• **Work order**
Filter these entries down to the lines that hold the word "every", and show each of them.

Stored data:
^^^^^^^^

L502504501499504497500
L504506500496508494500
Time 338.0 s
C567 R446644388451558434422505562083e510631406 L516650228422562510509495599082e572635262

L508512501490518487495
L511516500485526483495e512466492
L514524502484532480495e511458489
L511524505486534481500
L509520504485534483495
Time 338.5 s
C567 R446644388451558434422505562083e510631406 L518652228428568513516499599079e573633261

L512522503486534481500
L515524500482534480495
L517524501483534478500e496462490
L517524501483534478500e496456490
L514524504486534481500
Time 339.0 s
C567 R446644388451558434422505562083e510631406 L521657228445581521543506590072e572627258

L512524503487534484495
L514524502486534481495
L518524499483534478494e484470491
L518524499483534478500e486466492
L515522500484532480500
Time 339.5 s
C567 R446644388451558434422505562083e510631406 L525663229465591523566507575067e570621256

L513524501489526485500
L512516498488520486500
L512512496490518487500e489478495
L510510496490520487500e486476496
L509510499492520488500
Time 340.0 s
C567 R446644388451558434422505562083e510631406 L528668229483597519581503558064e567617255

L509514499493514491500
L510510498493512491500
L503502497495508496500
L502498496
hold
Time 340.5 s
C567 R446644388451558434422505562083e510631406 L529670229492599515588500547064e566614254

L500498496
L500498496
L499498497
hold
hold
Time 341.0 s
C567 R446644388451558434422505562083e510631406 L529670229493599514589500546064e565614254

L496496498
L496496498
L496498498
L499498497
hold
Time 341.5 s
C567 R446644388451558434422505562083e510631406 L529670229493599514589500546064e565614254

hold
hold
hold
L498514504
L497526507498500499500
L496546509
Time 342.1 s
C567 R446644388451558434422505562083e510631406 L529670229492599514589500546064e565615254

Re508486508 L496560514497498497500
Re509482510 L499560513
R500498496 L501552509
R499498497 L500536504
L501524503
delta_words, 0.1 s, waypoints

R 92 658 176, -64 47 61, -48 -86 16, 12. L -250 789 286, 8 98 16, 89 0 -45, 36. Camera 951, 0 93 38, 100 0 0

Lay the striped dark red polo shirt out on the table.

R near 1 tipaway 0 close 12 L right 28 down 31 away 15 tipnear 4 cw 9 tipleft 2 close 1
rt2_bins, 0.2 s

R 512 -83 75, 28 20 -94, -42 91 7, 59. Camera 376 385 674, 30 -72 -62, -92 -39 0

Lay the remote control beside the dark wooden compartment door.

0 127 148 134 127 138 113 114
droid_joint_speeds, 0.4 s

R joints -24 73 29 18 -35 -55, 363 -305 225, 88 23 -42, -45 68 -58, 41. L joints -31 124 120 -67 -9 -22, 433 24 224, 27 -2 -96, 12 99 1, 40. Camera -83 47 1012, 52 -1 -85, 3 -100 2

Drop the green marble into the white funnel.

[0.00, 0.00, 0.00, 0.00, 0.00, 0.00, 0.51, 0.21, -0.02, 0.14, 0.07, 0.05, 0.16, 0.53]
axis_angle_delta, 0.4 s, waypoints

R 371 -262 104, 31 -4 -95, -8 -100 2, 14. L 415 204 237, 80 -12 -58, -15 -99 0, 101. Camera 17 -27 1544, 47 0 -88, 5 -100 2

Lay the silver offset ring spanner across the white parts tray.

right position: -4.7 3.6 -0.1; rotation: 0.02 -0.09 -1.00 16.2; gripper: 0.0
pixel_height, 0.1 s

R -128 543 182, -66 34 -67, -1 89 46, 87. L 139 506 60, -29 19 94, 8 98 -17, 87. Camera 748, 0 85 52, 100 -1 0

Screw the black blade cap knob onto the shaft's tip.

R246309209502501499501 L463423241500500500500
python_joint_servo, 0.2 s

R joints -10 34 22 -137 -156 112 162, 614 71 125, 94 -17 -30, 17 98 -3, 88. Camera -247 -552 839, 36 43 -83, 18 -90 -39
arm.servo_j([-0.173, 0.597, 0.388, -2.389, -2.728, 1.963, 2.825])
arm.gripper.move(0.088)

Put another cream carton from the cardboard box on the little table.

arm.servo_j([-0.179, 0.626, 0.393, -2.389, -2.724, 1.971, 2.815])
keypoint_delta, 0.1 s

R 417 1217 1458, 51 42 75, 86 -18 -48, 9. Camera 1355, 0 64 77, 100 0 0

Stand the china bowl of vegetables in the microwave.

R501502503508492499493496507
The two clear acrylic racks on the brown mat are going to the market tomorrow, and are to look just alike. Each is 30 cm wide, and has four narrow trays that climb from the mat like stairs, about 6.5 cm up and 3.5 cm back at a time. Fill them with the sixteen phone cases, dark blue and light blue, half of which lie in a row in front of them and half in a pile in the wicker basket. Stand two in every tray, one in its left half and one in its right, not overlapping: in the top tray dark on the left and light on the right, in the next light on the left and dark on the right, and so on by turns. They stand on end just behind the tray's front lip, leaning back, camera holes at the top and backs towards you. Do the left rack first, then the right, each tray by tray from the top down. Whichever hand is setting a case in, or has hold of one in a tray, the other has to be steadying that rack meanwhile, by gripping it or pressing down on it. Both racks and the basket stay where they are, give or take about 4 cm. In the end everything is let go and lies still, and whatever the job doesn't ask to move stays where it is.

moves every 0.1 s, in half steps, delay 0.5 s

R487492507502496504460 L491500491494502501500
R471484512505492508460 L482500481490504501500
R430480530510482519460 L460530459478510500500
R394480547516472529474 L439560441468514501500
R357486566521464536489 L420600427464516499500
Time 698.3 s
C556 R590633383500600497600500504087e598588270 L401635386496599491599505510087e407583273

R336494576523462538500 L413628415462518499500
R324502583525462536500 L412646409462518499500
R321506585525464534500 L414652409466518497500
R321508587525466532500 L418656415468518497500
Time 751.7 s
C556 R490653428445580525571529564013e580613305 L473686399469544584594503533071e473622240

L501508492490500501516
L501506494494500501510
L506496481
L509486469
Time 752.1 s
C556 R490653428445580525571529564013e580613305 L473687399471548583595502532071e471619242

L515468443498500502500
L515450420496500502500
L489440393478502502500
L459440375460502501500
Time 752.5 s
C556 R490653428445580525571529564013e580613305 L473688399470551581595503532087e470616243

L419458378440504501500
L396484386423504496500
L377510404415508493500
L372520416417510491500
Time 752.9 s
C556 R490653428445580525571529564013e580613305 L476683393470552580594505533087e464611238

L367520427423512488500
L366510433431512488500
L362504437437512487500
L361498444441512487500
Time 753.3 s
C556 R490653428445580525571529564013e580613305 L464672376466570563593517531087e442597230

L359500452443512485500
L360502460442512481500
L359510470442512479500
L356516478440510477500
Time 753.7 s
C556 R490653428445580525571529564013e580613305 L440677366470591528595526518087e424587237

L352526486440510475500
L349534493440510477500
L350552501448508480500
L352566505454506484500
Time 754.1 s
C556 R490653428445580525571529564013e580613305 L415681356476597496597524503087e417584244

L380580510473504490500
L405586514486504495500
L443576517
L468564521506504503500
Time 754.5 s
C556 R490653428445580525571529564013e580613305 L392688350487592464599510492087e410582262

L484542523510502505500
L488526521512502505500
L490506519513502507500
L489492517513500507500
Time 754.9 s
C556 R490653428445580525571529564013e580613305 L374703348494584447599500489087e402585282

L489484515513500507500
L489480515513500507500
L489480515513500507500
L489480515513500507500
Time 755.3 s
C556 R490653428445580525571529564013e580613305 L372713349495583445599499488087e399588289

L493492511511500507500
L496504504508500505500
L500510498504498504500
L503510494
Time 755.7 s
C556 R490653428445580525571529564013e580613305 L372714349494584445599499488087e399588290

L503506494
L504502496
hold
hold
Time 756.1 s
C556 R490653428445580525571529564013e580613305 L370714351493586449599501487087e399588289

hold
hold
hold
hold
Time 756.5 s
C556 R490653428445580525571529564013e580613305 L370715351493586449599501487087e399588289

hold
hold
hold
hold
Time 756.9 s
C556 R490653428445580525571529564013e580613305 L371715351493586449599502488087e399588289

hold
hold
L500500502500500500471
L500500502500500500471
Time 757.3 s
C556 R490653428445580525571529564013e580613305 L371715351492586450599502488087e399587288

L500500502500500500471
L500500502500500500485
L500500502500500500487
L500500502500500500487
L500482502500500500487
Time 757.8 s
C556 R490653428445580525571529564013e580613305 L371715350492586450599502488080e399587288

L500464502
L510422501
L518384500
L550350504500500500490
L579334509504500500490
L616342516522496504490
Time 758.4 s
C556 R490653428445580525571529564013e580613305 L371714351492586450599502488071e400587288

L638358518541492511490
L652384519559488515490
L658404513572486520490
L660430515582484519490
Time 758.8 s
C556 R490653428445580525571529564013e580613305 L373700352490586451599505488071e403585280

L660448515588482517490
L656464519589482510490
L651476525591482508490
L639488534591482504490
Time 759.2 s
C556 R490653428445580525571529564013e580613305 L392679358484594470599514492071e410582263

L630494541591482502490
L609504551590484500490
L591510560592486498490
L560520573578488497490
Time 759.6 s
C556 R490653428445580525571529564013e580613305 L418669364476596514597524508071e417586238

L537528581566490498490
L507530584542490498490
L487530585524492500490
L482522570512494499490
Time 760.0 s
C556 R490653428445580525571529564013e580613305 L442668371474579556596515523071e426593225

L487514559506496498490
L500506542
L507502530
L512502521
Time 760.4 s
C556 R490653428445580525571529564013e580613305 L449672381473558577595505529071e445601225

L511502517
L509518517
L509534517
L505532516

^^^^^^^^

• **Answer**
The two clear acrylic racks on the brown mat are going to the market tomorrow, and are to look just alike. Each is 30 cm wide, and has four narrow trays that climb from the mat like stairs, about 6.5 cm up and 3.5 cm back at a time. Fill them with the sixteen phone cases, dark blue and light blue, half of which lie in a row in front of them and half in a pile in the wicker basket. Stand two in every tray, one in its left half and one in its right, not overlapping: in the top tray dark on the left and light on the right, in the next light on the left and dark on the right, and so on by turns. They stand on end just behind the tray's front lip, leaning back, camera holes at the top and backs towards you. Do the left rack first, then the right, each tray by tray from the top down. Whichever hand is setting a case in, or has hold of one in a tray, the other has to be steadying that rack meanwhile, by gripping it or pressing down on it. Both racks and the basket stay where they are, give or take about 4 cm. In the end everything is let go and lies still, and whatever the job doesn't ask to move stays where it is.
moves every 0.1 s, in half steps, delay 0.5 s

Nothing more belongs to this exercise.